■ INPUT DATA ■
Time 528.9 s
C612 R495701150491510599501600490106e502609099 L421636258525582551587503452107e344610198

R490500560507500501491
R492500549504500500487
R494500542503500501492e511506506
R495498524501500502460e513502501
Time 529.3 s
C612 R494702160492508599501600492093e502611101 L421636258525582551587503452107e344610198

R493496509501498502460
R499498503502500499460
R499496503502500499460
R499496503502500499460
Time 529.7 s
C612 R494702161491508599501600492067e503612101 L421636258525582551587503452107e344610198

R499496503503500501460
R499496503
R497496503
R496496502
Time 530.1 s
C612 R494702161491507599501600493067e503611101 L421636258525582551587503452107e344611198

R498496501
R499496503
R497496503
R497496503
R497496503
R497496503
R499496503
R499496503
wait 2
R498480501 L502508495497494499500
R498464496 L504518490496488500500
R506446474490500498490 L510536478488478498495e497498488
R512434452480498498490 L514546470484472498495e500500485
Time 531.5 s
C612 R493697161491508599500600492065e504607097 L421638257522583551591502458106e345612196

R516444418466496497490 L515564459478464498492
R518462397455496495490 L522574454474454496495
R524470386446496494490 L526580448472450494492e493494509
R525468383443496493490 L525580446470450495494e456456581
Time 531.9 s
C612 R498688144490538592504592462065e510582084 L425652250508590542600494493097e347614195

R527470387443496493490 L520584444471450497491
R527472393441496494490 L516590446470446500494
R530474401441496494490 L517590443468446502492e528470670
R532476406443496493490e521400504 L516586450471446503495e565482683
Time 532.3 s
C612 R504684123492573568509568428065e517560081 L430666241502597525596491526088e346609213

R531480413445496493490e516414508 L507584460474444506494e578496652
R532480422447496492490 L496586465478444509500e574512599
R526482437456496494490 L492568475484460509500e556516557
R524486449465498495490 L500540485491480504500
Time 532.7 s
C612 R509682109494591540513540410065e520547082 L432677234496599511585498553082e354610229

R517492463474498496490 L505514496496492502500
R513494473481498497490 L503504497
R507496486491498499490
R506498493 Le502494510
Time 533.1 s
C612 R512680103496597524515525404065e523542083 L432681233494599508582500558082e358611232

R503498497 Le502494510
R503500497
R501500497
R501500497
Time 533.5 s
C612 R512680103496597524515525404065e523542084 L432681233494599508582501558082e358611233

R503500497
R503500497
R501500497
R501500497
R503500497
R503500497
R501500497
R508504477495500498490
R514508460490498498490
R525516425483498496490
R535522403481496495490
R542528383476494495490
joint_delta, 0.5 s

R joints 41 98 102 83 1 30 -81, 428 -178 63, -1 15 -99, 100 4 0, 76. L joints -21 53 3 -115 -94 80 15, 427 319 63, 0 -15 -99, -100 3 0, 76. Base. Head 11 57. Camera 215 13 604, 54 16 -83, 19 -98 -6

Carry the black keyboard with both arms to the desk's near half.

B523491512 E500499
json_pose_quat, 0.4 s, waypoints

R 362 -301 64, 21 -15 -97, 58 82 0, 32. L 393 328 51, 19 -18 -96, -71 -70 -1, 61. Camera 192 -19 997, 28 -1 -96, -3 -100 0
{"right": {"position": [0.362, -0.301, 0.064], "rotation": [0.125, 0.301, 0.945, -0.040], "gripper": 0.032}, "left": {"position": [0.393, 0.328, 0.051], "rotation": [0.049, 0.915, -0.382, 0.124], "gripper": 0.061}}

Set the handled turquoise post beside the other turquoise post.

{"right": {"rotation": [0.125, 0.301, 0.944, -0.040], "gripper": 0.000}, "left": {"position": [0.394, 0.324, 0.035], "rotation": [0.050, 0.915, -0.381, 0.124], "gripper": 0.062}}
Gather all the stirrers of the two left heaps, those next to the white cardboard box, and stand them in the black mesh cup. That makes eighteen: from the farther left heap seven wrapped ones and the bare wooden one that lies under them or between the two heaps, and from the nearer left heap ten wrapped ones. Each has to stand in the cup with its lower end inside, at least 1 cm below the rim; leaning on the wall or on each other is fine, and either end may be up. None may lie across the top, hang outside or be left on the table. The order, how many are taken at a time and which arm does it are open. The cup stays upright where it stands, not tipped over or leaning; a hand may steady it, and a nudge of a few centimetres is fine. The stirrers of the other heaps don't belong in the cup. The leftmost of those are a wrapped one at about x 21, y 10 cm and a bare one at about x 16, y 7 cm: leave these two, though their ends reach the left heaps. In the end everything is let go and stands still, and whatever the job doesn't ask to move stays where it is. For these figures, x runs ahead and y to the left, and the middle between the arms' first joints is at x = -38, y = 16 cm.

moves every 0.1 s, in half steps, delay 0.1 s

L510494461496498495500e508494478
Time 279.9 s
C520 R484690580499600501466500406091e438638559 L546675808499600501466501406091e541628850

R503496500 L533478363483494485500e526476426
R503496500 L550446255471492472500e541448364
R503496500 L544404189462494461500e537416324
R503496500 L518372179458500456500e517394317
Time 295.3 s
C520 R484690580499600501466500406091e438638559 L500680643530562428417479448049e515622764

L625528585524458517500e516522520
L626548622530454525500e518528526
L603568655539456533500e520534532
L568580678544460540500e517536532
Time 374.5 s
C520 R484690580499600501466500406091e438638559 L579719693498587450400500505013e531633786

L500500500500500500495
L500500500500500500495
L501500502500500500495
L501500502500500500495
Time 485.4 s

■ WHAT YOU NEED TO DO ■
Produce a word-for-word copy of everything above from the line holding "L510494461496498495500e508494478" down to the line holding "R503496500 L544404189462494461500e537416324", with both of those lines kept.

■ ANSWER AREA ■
L510494461496498495500e508494478
Time 279.9 s
C520 R484690580499600501466500406091e438638559 L546675808499600501466501406091e541628850

R503496500 L533478363483494485500e526476426
R503496500 L550446255471492472500e541448364
R503496500 L544404189462494461500e537416324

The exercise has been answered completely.